Here the top down approach is followed for the explanation, it starts with how the usage of API should look like VERSION 0,1 & 2 then show how that can be achieved through code.
The challenge here is to read VERSION-1 (N) data from VERSION-0 (N-1) class. The current solution targets supporting only N+1 version & not the future versions which is the only important part of 24 X 7 support systems in the event of release back out.
Let's take an example of class "Test" having 2 attribute in VERSION-0, VERSION-1 introduces a new attribute called "versionData1" & VERSION-2 introduces the one more new attribute "versionData2". To simulate the case the data is inserted in between the data. In real-time scenario we will have lots of classes with readExternal()/writeExternal() methods spread across all over the code, but usually controlled with single mother object.
SKIP_START & SKIP_END are the marker interfaces used to identify the new information and ObjectInputWrapper is the new class used to move the cursor to skip the details when we read new information from the old class.
"Test" is Externalizable class having 3 attributes. We will include a new attribute in the second version and see how a "Test" object with VERSION -0 (N) reads VERSION -1 (N-1) object.

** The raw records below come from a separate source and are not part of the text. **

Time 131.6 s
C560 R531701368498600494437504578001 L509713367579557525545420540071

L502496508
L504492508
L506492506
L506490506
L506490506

This plugin architecture is quite scalable. ObjectInputWrapper can be injected with different serialization protocols like Google proto buffer, Oracle Coherence's POF, etc... using a using factory pattern like ObjectInputOutputProviderFactory that provides different implementation including custom logic to efficiently store & retrieve the information

  VERSION = 0;

    @Override
    public void writeExternal(ObjectOutput out) throws IOException {
       out.writeInt(VERSION);
       out.writeInt(number);
       out.writeObject(name);
    }
    @Override
    public void readExternal(ObjectInput _in) throws IOException, ClassNotFoundException {
        ObjectInputWrapper in = new ObjectInputWrapper(_in);
        VERSION = in.readInt();
        number = in.readInt();
        name = (String) in.readObject();
    }
"Test{VERSION=0, number=10, name=praveen}"
   
VERSION = 1

This class has new String attribute called versionData1 with the value "versionData1"
    @Override
    public void writeExternal(ObjectOutput out) throws IOException {
       out.writeInt(VERSION);
       out.writeInt(number);
       // Added for version1 in between
       out.writeObject(new SKIP_START());
       out.writeObject(version1Data);
       out.writeObject(new SKIP_END());
       out.writeObject(name);
    }
A marker interface class has been included to identify the new information that the older version can safely ignore.

    @Override
    public void readExternal(ObjectInput _in) throws IOException, ClassNotFoundException {
        ObjectInputWrapper in = new ObjectInputWrapper(_in);
        VERSION = in.readInt();
        number = in.readInt();
        if(VERSION>=1) {
             in.readObject(); // we can safely ignore skip signals
            version1Data = (String)in.readObject();
            in.readObject();
        }
        name = (String) in.readObject();
    }

"Test{VERSION=1, number=10, versionData1=versionData1, name=praveen}"

 VERSION = 2

    @Override
    public void writeExternal(ObjectOutput out) throws IOException {
       out.writeInt(VERSION);
       out.writeInt(number);
       out.writeObject(version1Data);
       // Added for version2 data in between
       out.writeObject(new SKIP_START());
       out.writeObject(version2Data);
       out.writeObject(new SKIP_END());
       out.writeObject(name);
    }
    @Override
    public void readExternal(ObjectInput _in) throws IOException, ClassNotFoundException {
        ObjectInputWrapper in = new ObjectInputWrapper(_in);
        VERSION = in.readInt();
        number = in.readInt();
        if(VERSION>=1) {
           if(VERSION==1){
                  in.readObject();
           }
           version1Data = (String)in.readObject();
           if(VERSION==1)
                   in.readObject();
           }
        }
        if(VERSION>=2) {
            in.readObject();
            version2Data = (String)in.readObject();
            in.readObject();
        }
          name = (String) in.readObject();
    }
"Test{VERSION=2, number=10, versionData1=versionData1, versionData2=versionData2, name=praveen}"
The skip data version can safely be ignored in future versions. It will be removed in write first and also from read on subsequent versions.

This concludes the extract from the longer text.